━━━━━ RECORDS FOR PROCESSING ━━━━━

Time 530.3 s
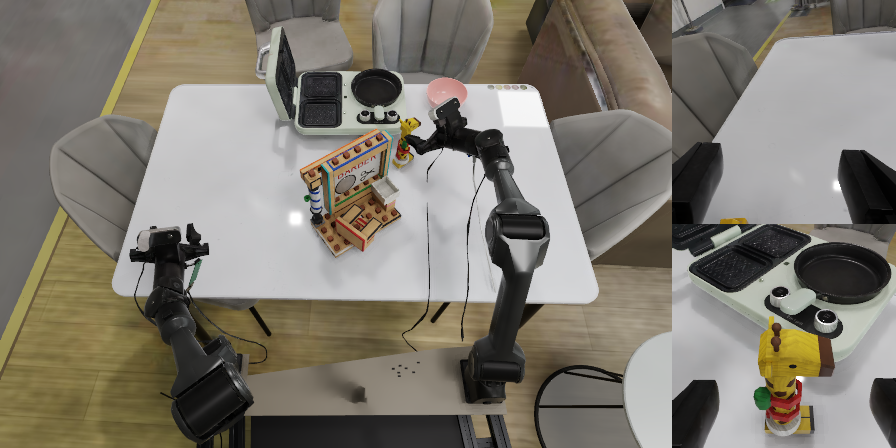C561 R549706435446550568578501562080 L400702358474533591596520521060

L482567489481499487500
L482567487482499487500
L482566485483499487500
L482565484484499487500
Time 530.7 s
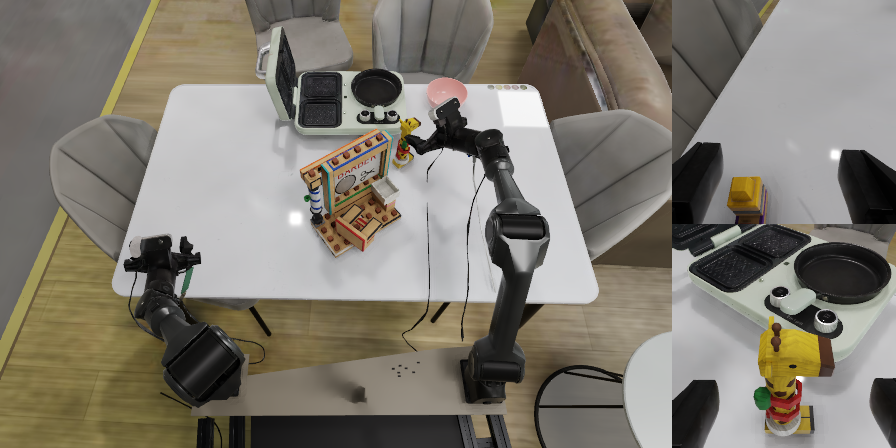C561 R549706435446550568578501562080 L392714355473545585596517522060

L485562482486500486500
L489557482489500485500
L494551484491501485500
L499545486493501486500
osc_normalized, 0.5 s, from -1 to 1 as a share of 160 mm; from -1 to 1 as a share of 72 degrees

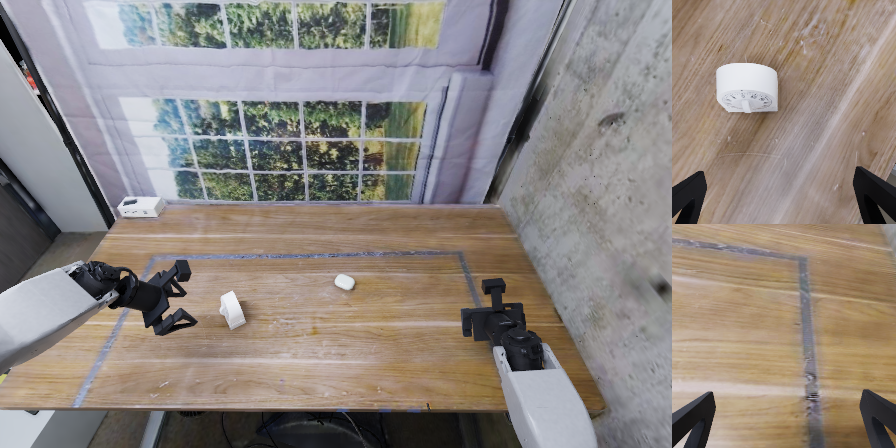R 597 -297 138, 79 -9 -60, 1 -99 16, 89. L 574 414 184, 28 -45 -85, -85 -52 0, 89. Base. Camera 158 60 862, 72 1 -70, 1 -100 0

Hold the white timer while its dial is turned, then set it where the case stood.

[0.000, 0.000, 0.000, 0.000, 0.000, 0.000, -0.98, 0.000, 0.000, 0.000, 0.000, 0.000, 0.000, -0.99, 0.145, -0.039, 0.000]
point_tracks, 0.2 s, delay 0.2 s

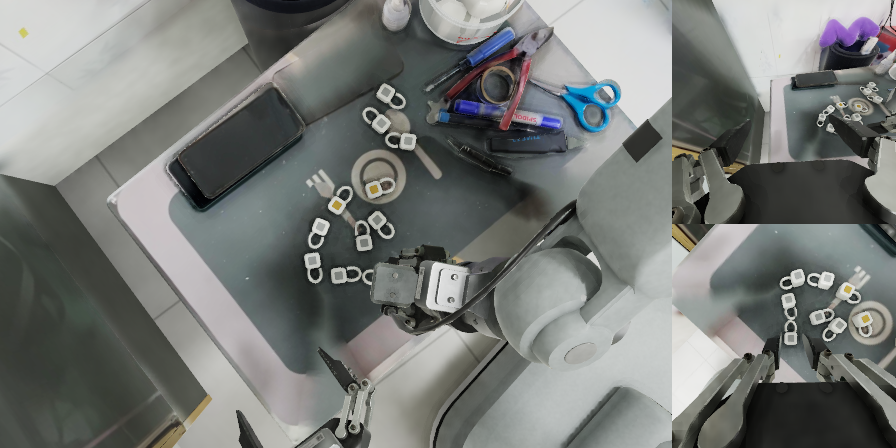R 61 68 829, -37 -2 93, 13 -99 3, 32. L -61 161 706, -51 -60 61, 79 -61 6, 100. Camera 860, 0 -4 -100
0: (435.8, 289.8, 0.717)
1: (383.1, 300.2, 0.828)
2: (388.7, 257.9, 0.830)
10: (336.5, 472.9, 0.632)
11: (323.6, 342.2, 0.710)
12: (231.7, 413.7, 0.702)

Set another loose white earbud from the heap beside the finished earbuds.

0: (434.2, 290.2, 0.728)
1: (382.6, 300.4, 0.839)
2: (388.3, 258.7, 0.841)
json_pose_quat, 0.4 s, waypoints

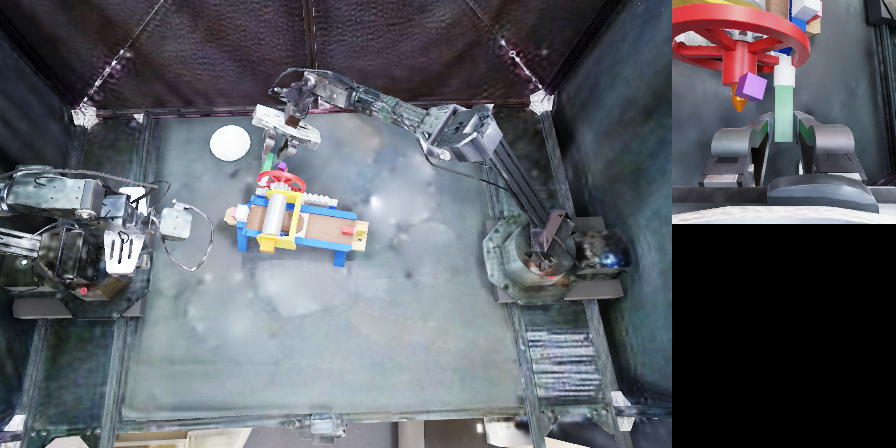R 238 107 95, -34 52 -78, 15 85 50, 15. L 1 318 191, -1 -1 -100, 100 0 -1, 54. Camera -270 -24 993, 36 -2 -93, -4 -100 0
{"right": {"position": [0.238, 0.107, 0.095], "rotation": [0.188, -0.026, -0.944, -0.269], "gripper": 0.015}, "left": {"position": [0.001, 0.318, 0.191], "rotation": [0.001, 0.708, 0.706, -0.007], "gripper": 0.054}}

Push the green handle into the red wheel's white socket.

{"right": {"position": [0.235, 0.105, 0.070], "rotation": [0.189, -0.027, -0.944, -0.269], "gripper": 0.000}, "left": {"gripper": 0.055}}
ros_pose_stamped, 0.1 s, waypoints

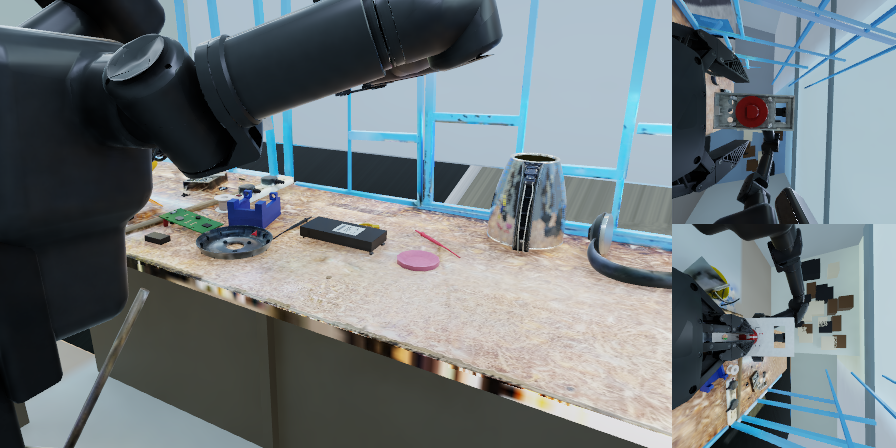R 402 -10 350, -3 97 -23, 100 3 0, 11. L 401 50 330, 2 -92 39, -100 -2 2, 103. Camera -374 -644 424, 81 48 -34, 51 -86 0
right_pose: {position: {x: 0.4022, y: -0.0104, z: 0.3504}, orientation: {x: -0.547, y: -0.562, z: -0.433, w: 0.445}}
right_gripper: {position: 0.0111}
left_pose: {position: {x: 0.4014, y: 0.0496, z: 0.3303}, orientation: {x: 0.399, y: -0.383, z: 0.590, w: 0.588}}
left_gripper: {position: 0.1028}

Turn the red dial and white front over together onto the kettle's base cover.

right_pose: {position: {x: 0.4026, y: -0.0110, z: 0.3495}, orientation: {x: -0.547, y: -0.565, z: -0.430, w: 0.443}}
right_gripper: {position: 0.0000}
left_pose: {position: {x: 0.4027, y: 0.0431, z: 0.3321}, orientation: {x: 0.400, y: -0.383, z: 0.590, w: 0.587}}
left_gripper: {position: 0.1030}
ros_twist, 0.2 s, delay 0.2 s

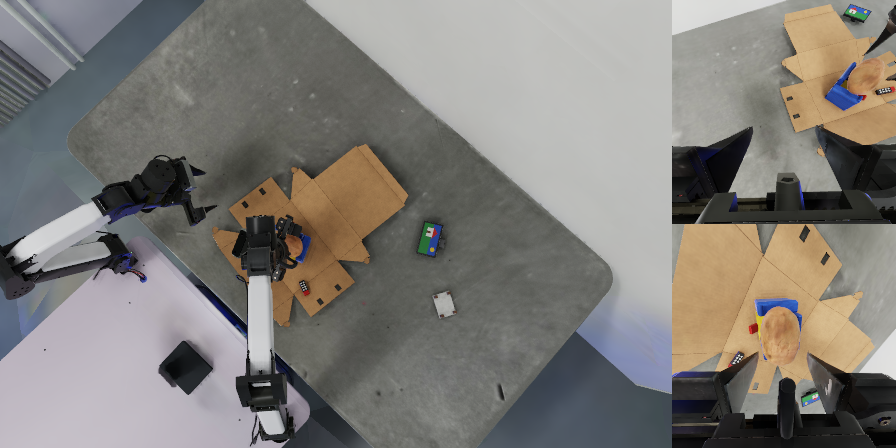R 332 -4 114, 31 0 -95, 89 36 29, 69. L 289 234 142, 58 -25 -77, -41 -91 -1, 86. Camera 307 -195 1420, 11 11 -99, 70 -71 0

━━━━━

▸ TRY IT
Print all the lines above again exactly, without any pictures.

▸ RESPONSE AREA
Time 530.3 s
C561 R549706435446550568578501562080 L400702358474533591596520521060

L482567489481499487500
L482567487482499487500
L482566485483499487500
L482565484484499487500
Time 530.7 s
C561 R549706435446550568578501562080 L392714355473545585596517522060

L485562482486500486500
L489557482489500485500
L494551484491501485500
L499545486493501486500
osc_normalized, 0.5 s, from -1 to 1 as a share of 160 mm; from -1 to 1 as a share of 72 degrees

R 597 -297 138, 79 -9 -60, 1 -99 16, 89. L 574 414 184, 28 -45 -85, -85 -52 0, 89. Base. Camera 158 60 862, 72 1 -70, 1 -100 0

Hold the white timer while its dial is turned, then set it where the case stood.

[0.000, 0.000, 0.000, 0.000, 0.000, 0.000, -0.98, 0.000, 0.000, 0.000, 0.000, 0.000, 0.000, -0.99, 0.145, -0.039, 0.000]
point_tracks, 0.2 s, delay 0.2 s

R 61 68 829, -37 -2 93, 13 -99 3, 32. L -61 161 706, -51 -60 61, 79 -61 6, 100. Camera 860, 0 -4 -100
0: (435.8, 289.8, 0.717)
1: (383.1, 300.2, 0.828)
2: (388.7, 257.9, 0.830)
10: (336.5, 472.9, 0.632)
11: (323.6, 342.2, 0.710)
12: (231.7, 413.7, 0.702)

Set another loose white earbud from the heap beside the finished earbuds.

0: (434.2, 290.2, 0.728)
1: (382.6, 300.4, 0.839)
2: (388.3, 258.7, 0.841)
json_pose_quat, 0.4 s, waypoints

R 238 107 95, -34 52 -78, 15 85 50, 15. L 1 318 191, -1 -1 -100, 100 0 -1, 54. Camera -270 -24 993, 36 -2 -93, -4 -100 0
{"right": {"position": [0.238, 0.107, 0.095], "rotation": [0.188, -0.026, -0.944, -0.269], "gripper": 0.015}, "left": {"position": [0.001, 0.318, 0.191], "rotation": [0.001, 0.708, 0.706, -0.007], "gripper": 0.054}}

Push the green handle into the red wheel's white socket.

{"right": {"position": [0.235, 0.105, 0.070], "rotation": [0.189, -0.027, -0.944, -0.269], "gripper": 0.000}, "left": {"gripper": 0.055}}
ros_pose_stamped, 0.1 s, waypoints

R 402 -10 350, -3 97 -23, 100 3 0, 11. L 401 50 330, 2 -92 39, -100 -2 2, 103. Camera -374 -644 424, 81 48 -34, 51 -86 0
right_pose: {position: {x: 0.4022, y: -0.0104, z: 0.3504}, orientation: {x: -0.547, y: -0.562, z: -0.433, w: 0.445}}
right_gripper: {position: 0.0111}
left_pose: {position: {x: 0.4014, y: 0.0496, z: 0.3303}, orientation: {x: 0.399, y: -0.383, z: 0.590, w: 0.588}}
left_gripper: {position: 0.1028}

Turn the red dial and white front over together onto the kettle's base cover.

right_pose: {position: {x: 0.4026, y: -0.0110, z: 0.3495}, orientation: {x: -0.547, y: -0.565, z: -0.430, w: 0.443}}
right_gripper: {position: 0.0000}
left_pose: {position: {x: 0.4027, y: 0.0431, z: 0.3321}, orientation: {x: 0.400, y: -0.383, z: 0.590, w: 0.587}}
left_gripper: {position: 0.1030}
ros_twist, 0.2 s, delay 0.2 s

R 332 -4 114, 31 0 -95, 89 36 29, 69. L 289 234 142, 58 -25 -77, -41 -91 -1, 86. Camera 307 -195 1420, 11 11 -99, 70 -71 0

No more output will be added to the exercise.